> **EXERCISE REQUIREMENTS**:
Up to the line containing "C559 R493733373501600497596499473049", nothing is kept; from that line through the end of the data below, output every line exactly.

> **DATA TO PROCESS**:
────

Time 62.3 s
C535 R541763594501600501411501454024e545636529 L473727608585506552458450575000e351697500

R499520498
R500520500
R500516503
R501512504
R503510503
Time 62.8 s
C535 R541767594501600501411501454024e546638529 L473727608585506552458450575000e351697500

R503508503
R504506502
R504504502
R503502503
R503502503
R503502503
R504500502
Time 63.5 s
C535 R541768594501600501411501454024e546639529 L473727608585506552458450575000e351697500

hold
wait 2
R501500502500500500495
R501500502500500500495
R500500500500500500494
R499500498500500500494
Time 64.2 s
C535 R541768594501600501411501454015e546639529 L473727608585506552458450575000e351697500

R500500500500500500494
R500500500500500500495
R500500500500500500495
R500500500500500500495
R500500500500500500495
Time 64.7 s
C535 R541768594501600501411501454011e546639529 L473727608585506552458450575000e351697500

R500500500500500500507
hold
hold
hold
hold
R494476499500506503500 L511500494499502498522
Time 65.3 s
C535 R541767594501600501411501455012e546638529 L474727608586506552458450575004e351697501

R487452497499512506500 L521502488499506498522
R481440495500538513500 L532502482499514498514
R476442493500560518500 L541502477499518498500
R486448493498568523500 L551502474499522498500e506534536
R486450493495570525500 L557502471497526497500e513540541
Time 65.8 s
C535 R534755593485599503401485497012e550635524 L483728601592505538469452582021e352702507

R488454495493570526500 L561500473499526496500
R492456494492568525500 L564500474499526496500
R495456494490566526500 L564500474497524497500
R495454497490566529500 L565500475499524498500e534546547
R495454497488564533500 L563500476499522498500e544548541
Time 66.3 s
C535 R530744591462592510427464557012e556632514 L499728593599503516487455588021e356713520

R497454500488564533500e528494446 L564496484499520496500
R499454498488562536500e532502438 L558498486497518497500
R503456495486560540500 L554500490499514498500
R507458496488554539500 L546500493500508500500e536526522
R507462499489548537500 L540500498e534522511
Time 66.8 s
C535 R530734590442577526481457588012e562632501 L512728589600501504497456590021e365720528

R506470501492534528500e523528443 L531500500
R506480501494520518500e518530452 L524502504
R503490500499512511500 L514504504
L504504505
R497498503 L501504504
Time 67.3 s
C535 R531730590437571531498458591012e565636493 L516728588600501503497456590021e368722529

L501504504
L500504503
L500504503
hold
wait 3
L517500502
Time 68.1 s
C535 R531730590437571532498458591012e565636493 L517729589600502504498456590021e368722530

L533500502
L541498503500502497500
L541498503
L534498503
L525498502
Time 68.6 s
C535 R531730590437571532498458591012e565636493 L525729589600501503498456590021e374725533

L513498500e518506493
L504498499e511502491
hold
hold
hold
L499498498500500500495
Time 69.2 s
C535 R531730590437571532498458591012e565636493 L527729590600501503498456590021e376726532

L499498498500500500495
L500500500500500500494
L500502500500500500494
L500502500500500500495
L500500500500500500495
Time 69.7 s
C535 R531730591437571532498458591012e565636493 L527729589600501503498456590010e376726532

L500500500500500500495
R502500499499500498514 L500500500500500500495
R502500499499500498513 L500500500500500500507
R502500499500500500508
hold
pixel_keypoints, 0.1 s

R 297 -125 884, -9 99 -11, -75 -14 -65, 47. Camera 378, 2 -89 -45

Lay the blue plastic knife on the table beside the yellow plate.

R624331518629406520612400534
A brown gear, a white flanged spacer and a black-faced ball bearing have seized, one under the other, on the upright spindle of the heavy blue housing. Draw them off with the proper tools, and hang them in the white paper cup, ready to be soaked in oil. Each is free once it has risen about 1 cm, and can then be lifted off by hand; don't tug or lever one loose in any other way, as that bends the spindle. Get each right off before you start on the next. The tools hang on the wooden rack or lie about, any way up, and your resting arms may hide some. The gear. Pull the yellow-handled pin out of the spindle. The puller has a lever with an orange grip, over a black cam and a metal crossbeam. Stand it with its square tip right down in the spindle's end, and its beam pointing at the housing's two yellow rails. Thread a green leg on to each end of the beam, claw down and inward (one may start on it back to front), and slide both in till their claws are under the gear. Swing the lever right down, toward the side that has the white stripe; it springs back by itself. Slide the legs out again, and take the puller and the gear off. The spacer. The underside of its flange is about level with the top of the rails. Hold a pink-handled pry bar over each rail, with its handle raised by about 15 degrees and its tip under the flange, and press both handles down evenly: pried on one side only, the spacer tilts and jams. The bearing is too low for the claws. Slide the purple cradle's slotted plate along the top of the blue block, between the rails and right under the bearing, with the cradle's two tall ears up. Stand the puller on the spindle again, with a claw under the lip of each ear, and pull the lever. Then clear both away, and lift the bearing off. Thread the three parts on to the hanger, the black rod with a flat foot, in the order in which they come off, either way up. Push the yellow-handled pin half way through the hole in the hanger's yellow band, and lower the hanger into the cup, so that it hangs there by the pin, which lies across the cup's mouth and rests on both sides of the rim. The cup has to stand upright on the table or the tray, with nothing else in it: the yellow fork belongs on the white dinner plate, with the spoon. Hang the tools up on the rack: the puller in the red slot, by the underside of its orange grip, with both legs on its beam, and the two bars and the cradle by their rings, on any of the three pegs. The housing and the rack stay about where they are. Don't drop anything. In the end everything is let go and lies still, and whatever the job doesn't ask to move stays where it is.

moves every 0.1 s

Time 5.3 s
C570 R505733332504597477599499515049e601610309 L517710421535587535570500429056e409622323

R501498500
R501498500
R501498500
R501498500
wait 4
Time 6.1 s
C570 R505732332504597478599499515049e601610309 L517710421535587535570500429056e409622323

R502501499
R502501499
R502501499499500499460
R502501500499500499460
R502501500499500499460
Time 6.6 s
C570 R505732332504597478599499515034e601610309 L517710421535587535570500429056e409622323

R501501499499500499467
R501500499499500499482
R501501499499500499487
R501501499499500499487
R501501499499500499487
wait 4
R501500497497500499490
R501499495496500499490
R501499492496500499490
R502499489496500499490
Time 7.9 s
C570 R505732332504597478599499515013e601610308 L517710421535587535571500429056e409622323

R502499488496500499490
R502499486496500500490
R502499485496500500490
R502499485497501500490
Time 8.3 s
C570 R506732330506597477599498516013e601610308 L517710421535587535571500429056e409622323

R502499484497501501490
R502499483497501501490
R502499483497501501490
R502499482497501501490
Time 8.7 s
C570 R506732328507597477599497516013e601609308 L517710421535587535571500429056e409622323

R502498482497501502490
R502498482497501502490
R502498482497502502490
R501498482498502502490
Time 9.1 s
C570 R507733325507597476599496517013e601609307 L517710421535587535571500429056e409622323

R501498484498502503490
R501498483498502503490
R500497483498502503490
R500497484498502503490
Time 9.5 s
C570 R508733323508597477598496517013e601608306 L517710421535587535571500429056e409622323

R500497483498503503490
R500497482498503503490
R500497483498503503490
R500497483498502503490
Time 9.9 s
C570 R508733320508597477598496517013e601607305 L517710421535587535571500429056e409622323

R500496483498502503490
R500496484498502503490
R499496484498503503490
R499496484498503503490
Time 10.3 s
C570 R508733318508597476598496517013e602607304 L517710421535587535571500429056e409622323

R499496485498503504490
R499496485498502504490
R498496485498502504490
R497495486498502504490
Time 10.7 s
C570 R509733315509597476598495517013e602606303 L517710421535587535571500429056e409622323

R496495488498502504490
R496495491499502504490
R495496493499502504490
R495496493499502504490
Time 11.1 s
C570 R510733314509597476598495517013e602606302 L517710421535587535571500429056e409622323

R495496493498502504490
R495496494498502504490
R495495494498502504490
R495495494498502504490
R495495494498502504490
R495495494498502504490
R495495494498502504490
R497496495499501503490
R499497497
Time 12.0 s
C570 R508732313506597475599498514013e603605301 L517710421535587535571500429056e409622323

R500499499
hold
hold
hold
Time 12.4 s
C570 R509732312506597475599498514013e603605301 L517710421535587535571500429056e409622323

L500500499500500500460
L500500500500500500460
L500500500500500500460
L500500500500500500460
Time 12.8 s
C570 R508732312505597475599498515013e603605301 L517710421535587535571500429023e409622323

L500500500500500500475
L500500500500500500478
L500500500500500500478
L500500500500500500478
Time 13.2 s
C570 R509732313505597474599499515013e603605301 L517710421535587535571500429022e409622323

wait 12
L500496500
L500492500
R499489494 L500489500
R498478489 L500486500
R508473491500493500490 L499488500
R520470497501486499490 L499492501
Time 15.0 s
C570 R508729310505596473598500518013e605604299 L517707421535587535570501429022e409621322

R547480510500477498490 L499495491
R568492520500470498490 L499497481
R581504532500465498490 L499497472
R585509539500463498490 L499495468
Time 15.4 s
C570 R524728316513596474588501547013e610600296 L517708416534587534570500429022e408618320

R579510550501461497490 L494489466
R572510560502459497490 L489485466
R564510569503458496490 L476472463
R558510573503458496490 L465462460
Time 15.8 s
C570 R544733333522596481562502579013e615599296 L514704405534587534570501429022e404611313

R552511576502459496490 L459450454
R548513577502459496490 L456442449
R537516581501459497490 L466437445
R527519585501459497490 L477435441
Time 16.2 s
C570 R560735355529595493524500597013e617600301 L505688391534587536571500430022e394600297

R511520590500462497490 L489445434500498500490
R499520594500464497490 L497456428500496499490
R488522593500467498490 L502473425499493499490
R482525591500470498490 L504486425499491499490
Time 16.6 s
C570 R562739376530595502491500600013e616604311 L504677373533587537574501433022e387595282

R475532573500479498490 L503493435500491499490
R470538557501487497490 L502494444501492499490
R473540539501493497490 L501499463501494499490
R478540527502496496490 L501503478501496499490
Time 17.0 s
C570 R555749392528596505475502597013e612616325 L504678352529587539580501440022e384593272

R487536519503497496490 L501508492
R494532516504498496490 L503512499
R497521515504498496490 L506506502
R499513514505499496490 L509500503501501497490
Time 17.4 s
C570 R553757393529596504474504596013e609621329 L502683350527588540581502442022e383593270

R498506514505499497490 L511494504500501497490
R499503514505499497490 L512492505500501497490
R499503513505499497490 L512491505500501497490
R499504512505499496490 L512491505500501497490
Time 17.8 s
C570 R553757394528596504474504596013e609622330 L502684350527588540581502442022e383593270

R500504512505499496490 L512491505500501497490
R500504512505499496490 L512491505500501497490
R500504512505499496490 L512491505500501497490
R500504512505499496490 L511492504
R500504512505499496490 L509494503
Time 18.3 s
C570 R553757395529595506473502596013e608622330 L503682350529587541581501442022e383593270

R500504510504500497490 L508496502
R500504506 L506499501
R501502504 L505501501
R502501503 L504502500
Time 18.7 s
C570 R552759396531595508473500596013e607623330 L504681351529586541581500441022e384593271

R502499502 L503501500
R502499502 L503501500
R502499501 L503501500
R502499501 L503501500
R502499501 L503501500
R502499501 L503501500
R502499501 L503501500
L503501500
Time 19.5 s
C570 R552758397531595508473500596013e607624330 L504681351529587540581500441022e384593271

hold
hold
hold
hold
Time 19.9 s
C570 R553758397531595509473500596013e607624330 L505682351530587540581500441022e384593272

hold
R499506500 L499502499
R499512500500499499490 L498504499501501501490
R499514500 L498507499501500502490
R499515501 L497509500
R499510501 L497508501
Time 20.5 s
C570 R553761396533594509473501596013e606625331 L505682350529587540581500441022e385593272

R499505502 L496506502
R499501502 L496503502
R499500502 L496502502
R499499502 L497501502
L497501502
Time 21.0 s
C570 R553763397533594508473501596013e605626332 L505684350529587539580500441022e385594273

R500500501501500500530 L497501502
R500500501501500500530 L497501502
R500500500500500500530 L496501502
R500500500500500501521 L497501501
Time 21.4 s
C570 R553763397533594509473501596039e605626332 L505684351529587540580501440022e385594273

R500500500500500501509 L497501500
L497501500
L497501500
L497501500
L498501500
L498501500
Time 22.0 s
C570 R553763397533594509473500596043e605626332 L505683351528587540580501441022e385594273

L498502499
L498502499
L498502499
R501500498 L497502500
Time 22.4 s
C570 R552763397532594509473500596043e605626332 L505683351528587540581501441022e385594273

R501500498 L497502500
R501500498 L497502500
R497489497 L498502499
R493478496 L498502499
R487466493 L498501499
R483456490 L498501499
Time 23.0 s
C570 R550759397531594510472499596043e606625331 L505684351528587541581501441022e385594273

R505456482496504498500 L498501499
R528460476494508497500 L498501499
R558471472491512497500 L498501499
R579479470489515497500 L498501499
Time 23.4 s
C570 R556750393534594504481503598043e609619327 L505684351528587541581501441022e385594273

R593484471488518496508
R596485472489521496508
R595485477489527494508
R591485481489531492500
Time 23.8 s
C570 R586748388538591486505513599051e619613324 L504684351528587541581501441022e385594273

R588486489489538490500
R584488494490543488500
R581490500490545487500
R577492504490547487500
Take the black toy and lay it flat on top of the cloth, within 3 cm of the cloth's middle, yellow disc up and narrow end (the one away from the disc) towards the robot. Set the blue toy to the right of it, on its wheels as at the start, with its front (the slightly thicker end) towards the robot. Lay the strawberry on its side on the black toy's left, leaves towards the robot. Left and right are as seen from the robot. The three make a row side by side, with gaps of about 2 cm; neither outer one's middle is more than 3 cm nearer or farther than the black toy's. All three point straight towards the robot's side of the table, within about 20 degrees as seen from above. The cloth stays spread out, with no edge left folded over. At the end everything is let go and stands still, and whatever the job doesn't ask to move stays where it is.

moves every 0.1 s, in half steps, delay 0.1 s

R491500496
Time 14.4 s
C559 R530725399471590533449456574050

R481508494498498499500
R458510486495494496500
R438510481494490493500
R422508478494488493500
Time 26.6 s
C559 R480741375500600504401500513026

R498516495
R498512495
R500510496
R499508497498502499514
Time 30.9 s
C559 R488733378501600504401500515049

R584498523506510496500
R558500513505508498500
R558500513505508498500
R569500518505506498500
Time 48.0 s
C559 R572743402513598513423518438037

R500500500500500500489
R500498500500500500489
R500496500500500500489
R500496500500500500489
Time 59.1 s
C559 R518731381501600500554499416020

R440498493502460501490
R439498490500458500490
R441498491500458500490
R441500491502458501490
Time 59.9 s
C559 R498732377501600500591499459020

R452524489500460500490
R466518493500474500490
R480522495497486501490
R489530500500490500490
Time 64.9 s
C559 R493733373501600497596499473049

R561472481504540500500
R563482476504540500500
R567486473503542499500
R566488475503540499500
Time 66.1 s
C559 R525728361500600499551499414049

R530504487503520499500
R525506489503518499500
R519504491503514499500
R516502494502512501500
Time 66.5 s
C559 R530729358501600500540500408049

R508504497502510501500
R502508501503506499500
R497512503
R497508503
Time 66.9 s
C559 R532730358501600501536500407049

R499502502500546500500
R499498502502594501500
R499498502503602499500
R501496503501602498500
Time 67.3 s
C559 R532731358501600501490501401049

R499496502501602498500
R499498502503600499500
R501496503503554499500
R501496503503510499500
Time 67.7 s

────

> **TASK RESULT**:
C559 R493733373501600497596499473049

R561472481504540500500
R563482476504540500500
R567486473503542499500
R566488475503540499500
Time 66.1 s
C559 R525728361500600499551499414049

R530504487503520499500
R525506489503518499500
R519504491503514499500
R516502494502512501500
Time 66.5 s
C559 R530729358501600500540500408049

R508504497502510501500
R502508501503506499500
R497512503
R497508503
Time 66.9 s
C559 R532730358501600501536500407049

R499502502500546500500
R499498502502594501500
R499498502503602499500
R501496503501602498500
Time 67.3 s
C559 R532731358501600501490501401049

R499496502501602498500
R499498502503600499500
R501496503503554499500
R501496503503510499500
Time 67.7 s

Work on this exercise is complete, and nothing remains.